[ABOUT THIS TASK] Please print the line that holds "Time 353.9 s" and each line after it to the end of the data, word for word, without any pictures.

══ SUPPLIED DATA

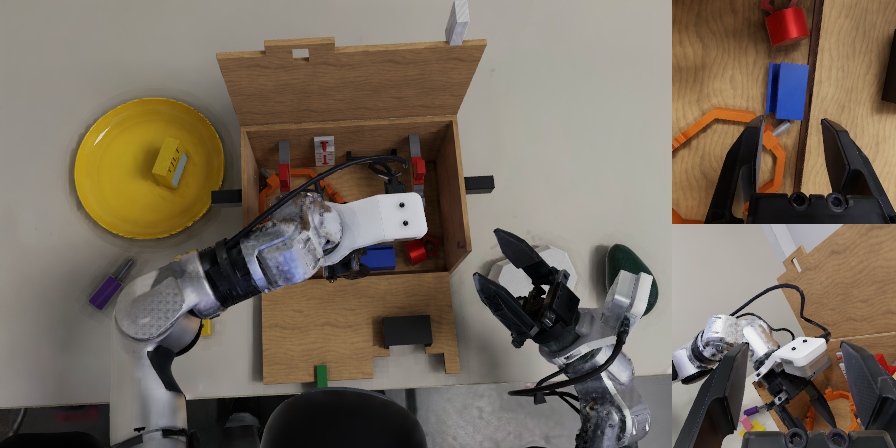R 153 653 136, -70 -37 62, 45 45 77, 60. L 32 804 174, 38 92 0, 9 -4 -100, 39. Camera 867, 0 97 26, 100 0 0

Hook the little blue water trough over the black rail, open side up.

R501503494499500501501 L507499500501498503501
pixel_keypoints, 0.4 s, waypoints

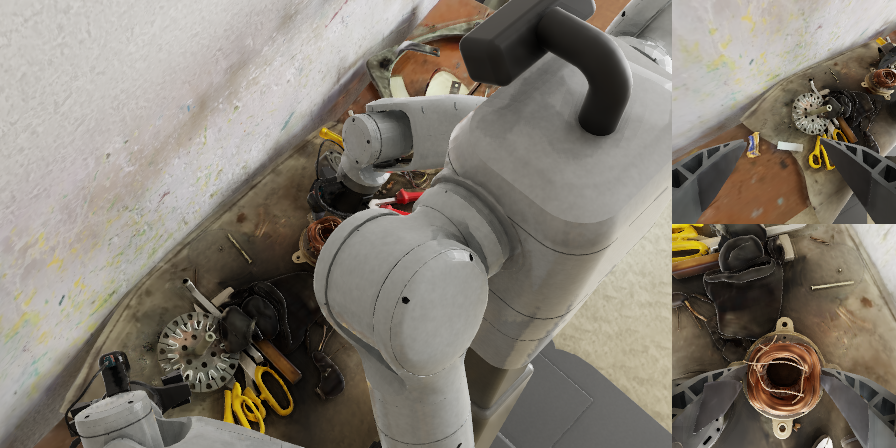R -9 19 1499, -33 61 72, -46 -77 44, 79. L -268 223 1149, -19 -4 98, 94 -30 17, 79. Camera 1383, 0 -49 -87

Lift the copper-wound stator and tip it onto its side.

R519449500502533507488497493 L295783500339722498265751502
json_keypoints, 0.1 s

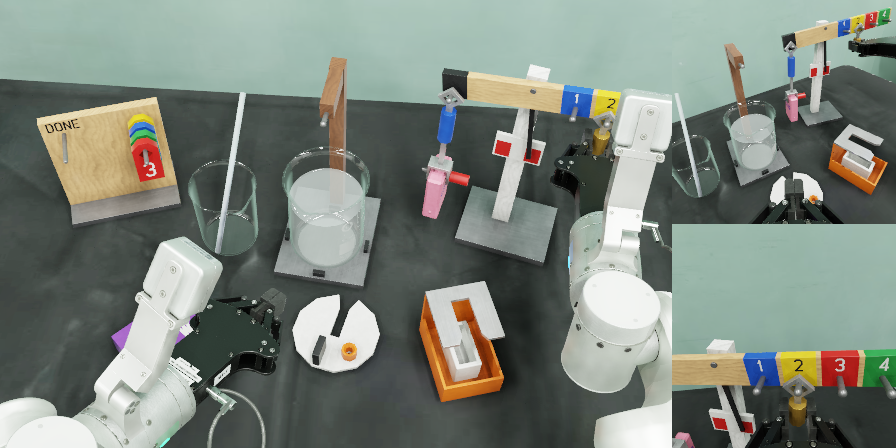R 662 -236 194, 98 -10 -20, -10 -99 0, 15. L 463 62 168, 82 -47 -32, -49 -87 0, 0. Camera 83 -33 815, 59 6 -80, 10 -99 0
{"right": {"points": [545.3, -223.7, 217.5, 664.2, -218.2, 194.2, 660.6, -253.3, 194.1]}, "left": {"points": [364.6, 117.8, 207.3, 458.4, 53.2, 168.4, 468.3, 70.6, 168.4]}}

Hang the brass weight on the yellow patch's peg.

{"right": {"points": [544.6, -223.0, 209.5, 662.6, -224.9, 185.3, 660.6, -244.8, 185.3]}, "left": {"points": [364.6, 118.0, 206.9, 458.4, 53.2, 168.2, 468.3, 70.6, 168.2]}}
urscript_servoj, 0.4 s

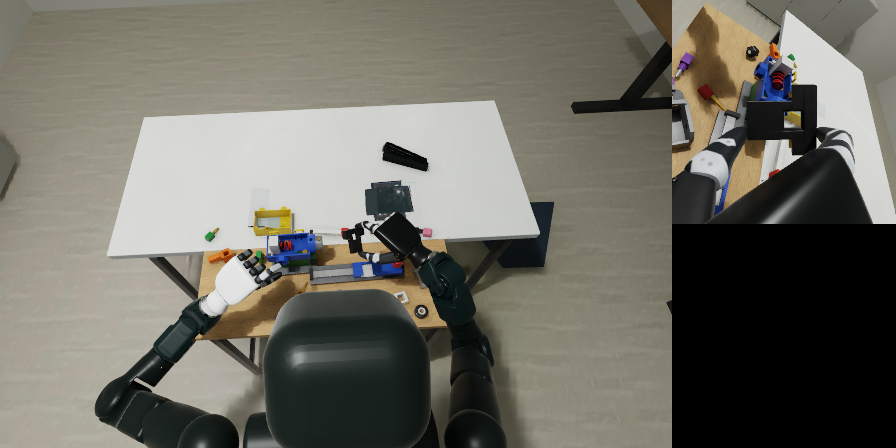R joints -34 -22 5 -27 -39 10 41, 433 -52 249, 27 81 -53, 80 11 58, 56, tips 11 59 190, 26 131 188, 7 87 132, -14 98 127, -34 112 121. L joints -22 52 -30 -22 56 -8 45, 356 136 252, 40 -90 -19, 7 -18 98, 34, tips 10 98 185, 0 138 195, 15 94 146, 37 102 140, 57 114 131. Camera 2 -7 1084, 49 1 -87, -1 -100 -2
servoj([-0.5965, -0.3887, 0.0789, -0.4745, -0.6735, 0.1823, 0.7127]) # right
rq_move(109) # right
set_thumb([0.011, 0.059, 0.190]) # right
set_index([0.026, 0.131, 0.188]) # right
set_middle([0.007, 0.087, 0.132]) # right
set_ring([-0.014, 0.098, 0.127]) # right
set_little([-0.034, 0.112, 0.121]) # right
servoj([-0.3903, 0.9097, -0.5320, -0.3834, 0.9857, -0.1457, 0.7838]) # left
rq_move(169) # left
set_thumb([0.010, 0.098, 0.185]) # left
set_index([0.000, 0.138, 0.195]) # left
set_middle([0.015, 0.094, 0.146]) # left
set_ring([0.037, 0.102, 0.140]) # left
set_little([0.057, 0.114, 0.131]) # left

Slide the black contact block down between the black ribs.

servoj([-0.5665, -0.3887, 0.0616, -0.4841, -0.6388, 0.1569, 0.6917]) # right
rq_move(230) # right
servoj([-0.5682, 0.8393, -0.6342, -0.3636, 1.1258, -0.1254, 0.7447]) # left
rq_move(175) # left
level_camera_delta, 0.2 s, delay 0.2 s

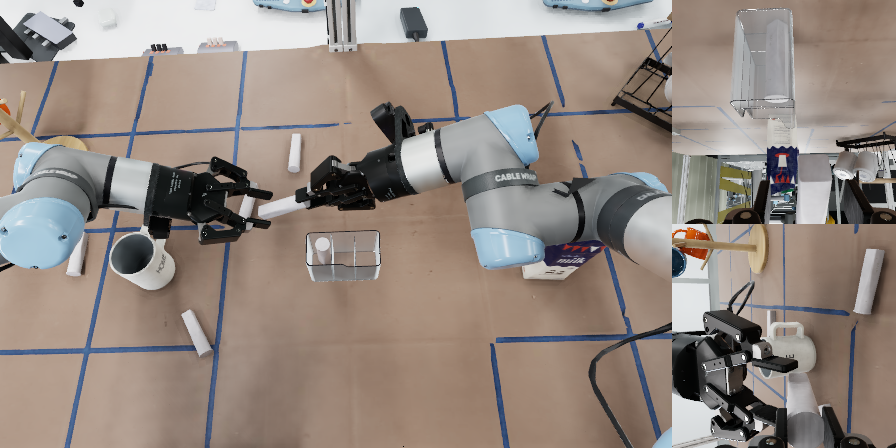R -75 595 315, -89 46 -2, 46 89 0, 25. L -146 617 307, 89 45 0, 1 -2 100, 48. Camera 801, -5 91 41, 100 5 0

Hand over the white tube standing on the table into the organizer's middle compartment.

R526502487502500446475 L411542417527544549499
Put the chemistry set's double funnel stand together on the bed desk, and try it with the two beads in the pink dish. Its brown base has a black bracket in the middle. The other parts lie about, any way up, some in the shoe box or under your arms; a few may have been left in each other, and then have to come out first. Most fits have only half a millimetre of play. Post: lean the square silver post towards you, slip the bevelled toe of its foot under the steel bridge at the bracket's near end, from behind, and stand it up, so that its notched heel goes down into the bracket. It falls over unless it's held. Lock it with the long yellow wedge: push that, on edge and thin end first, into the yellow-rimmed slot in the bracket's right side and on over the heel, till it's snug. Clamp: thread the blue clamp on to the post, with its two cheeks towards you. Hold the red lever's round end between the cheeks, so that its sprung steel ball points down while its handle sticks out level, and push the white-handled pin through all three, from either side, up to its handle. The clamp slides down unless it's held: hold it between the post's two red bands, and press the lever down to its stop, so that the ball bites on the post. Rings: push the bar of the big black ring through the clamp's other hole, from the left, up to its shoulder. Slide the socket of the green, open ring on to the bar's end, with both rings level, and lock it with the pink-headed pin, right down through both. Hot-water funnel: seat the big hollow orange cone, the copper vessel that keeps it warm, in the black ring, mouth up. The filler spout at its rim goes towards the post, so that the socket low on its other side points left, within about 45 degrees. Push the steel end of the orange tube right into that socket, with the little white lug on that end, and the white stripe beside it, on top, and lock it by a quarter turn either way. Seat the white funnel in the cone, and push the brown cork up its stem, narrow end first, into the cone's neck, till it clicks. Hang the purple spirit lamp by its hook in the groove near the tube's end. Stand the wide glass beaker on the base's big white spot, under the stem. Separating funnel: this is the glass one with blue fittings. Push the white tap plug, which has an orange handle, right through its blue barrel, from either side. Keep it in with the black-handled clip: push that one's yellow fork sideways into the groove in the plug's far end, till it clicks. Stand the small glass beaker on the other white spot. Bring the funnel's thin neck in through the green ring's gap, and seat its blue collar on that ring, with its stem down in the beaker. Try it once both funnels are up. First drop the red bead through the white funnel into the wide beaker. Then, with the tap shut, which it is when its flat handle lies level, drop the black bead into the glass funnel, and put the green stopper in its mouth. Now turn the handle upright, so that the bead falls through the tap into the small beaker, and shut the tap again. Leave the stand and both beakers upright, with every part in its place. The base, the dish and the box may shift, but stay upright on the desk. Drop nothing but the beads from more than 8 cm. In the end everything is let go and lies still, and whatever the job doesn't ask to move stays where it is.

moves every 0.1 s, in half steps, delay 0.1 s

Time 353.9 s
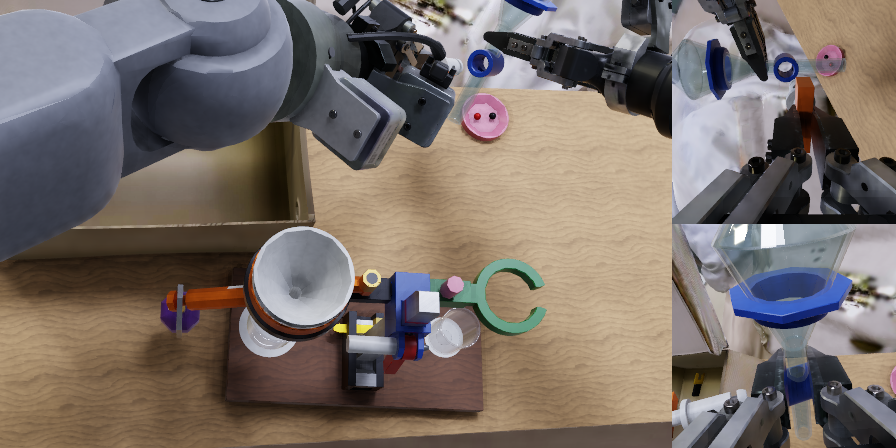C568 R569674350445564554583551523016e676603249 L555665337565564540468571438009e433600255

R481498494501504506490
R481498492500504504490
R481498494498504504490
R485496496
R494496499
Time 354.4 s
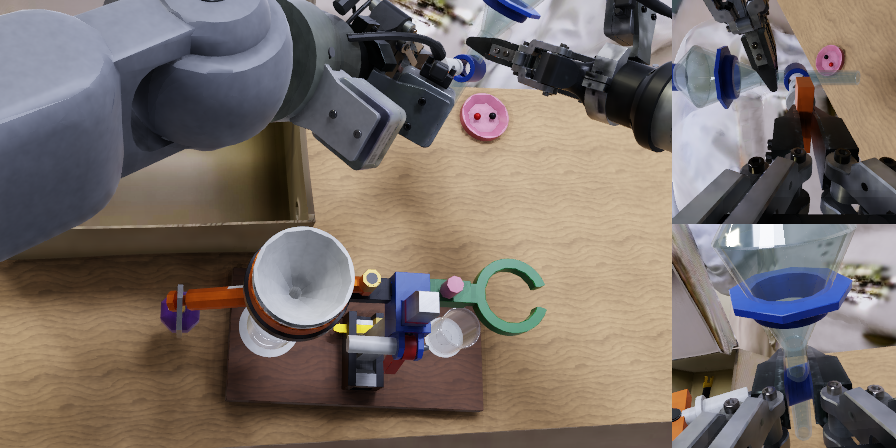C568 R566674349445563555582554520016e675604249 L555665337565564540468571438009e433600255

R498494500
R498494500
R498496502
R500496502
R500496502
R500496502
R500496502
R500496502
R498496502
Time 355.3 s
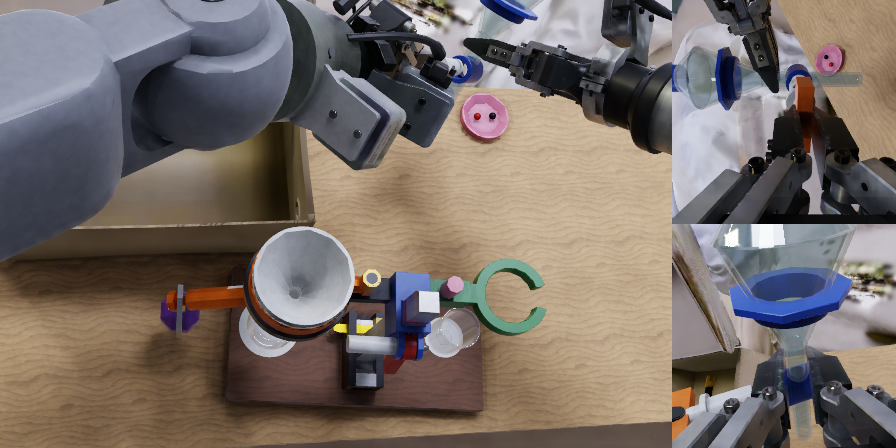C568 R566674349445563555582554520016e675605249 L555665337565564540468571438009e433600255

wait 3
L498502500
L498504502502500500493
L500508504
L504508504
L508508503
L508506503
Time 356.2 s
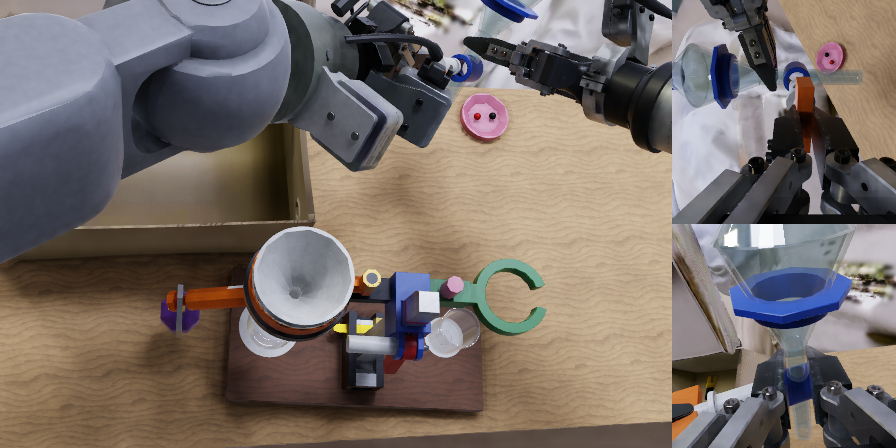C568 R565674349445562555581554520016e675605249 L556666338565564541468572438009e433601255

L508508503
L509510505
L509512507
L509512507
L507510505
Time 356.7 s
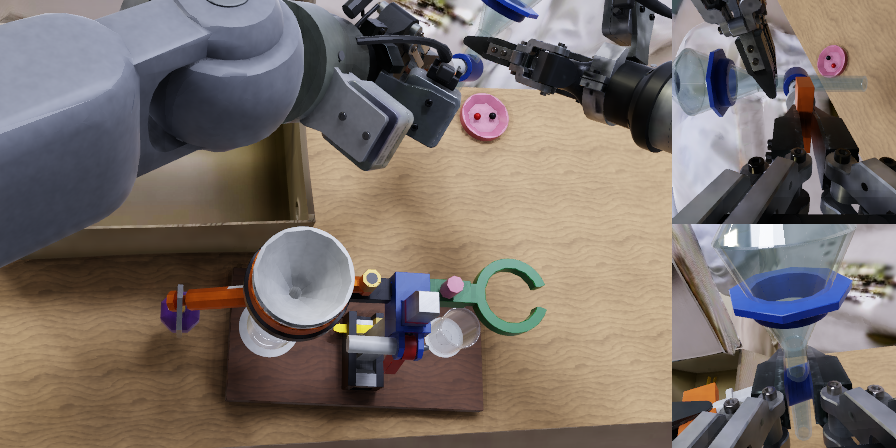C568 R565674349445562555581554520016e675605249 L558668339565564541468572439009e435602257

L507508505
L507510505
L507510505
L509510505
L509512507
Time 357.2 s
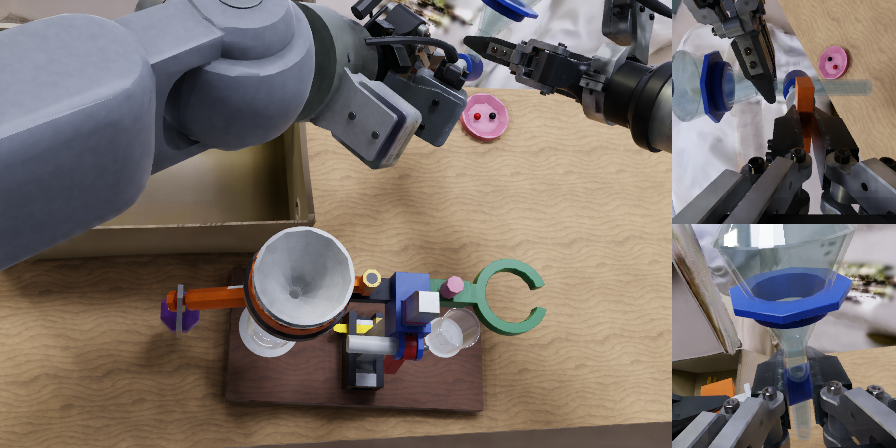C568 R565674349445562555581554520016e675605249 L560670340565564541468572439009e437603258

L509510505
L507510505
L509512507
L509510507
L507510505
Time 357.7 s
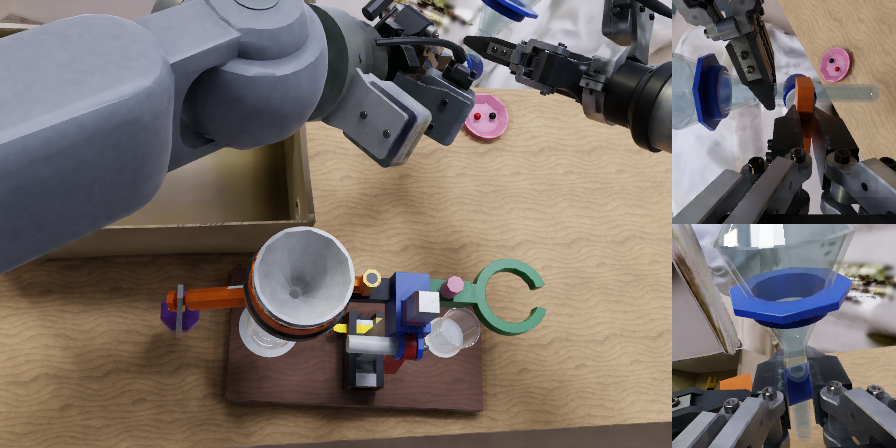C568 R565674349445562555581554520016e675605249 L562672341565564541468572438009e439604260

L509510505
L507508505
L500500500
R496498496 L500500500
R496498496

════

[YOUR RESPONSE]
Time 353.9 s
C568 R569674350445564554583551523016e676603249 L555665337565564540468571438009e433600255

R481498494501504506490
R481498492500504504490
R481498494498504504490
R485496496
R494496499
Time 354.4 s
C568 R566674349445563555582554520016e675604249 L555665337565564540468571438009e433600255

R498494500
R498494500
R498496502
R500496502
R500496502
R500496502
R500496502
R500496502
R498496502
Time 355.3 s
C568 R566674349445563555582554520016e675605249 L555665337565564540468571438009e433600255

wait 3
L498502500
L498504502502500500493
L500508504
L504508504
L508508503
L508506503
Time 356.2 s
C568 R565674349445562555581554520016e675605249 L556666338565564541468572438009e433601255

L508508503
L509510505
L509512507
L509512507
L507510505
Time 356.7 s
C568 R565674349445562555581554520016e675605249 L558668339565564541468572439009e435602257

L507508505
L507510505
L507510505
L509510505
L509512507
Time 357.2 s
C568 R565674349445562555581554520016e675605249 L560670340565564541468572439009e437603258

L509510505
L507510505
L509512507
L509510507
L507510505
Time 357.7 s
C568 R565674349445562555581554520016e675605249 L562672341565564541468572438009e439604260

L509510505
L507508505
L500500500
R496498496 L500500500
R496498496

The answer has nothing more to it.